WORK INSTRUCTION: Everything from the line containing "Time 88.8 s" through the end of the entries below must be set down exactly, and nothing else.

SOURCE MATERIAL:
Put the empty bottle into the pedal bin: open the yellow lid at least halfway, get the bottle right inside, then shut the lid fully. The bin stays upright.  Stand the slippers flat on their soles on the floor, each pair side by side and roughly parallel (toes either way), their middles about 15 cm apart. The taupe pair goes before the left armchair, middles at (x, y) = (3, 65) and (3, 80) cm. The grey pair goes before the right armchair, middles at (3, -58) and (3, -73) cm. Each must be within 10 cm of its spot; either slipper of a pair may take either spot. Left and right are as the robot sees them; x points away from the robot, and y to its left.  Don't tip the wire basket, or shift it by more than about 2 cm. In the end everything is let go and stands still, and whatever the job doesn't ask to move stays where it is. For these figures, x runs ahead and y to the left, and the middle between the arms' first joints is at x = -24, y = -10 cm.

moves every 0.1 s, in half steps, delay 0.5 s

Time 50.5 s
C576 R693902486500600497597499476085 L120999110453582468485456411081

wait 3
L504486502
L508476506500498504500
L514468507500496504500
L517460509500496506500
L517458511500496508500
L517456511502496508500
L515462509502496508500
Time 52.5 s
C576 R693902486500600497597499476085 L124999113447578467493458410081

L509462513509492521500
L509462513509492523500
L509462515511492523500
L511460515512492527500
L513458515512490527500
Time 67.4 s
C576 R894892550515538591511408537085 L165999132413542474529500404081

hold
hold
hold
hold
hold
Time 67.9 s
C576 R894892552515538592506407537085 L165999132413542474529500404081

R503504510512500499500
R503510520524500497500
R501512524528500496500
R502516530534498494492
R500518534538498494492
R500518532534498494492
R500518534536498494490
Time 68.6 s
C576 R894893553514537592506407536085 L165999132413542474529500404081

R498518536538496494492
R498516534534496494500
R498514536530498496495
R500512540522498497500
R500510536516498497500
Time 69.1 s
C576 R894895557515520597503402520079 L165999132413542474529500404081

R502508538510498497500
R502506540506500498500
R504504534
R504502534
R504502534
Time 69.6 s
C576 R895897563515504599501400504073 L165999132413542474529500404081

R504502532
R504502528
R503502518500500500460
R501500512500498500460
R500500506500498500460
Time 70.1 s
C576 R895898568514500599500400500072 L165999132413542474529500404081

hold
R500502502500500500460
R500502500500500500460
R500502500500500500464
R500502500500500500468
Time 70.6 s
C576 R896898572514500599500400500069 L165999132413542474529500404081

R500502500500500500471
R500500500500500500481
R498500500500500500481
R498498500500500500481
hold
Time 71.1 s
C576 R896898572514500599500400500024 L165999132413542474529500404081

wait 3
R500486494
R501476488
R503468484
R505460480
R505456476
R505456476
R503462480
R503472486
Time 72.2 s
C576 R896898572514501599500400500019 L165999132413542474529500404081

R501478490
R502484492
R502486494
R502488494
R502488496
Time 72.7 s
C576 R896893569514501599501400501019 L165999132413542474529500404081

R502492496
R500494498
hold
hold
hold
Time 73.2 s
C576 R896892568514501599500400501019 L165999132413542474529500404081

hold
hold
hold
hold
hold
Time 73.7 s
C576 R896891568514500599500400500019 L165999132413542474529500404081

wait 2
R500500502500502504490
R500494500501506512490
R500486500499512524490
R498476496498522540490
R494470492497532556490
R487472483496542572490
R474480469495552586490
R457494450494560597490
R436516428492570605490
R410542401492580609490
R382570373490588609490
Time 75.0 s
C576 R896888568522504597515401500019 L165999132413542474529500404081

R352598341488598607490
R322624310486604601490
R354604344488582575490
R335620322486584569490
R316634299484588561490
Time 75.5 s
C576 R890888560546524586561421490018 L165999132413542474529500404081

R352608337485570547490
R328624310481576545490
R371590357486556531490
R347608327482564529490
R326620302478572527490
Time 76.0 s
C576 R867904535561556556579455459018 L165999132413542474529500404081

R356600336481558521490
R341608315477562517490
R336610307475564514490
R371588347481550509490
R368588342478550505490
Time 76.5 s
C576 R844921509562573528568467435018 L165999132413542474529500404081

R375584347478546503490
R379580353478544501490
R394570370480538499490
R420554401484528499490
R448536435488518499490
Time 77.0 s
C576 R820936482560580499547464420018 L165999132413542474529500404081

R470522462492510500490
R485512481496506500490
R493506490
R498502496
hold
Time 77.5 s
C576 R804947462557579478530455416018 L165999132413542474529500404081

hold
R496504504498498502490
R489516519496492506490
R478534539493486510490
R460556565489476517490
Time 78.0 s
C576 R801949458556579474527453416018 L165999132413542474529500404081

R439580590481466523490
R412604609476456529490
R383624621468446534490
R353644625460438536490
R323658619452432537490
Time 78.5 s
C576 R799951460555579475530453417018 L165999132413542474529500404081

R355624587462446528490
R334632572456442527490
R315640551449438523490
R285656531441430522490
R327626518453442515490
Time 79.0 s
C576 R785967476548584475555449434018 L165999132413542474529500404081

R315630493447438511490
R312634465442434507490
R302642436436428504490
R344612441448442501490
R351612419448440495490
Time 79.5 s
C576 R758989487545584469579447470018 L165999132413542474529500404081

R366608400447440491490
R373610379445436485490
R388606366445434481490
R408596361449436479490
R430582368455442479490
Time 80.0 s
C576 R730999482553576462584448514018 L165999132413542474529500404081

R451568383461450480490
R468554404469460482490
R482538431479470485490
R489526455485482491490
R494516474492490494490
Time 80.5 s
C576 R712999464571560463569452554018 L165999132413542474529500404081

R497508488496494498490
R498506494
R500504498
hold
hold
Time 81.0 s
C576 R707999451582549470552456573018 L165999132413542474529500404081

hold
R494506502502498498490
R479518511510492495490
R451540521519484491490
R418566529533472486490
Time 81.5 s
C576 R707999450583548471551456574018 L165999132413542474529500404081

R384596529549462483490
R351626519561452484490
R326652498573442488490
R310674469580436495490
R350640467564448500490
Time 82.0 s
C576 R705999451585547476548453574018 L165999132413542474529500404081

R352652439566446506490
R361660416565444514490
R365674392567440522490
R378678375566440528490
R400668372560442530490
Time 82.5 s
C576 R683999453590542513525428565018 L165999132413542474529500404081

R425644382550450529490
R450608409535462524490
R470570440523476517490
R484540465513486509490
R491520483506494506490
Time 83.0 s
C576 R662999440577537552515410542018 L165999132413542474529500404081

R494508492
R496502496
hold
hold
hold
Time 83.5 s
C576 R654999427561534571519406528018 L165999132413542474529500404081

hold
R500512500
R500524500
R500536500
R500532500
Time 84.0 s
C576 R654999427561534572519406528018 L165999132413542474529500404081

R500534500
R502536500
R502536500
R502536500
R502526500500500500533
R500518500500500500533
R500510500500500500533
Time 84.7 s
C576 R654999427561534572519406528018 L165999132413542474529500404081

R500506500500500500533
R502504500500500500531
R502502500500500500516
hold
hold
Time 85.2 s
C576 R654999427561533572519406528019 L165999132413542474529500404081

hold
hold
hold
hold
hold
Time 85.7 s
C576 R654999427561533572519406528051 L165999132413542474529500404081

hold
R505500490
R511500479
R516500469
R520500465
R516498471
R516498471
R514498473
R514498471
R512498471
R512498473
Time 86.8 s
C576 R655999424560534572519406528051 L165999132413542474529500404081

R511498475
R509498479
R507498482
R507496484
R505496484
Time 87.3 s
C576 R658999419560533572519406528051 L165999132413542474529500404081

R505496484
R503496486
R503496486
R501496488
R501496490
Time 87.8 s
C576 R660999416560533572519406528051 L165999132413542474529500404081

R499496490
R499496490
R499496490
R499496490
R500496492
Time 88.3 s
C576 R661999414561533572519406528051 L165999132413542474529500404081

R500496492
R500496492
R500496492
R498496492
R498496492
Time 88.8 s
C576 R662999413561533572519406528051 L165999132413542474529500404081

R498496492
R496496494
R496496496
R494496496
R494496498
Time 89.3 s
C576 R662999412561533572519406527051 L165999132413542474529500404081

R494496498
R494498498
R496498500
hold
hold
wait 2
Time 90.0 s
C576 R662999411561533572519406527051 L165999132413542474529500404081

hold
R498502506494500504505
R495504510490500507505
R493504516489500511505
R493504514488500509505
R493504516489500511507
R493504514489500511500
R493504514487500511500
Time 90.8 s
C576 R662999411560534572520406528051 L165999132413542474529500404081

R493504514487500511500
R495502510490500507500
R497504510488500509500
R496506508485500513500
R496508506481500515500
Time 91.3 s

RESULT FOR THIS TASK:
Time 88.8 s
C576 R662999413561533572519406528051 L165999132413542474529500404081

R498496492
R496496494
R496496496
R494496496
R494496498
Time 89.3 s
C576 R662999412561533572519406527051 L165999132413542474529500404081

R494496498
R494498498
R496498500
hold
hold
wait 2
Time 90.0 s
C576 R662999411561533572519406527051 L165999132413542474529500404081

hold
R498502506494500504505
R495504510490500507505
R493504516489500511505
R493504514488500509505
R493504516489500511507
R493504514489500511500
R493504514487500511500
Time 90.8 s
C576 R662999411560534572520406528051 L165999132413542474529500404081

R493504514487500511500
R495502510490500507500
R497504510488500509500
R496506508485500513500
R496508506481500515500
Time 91.3 s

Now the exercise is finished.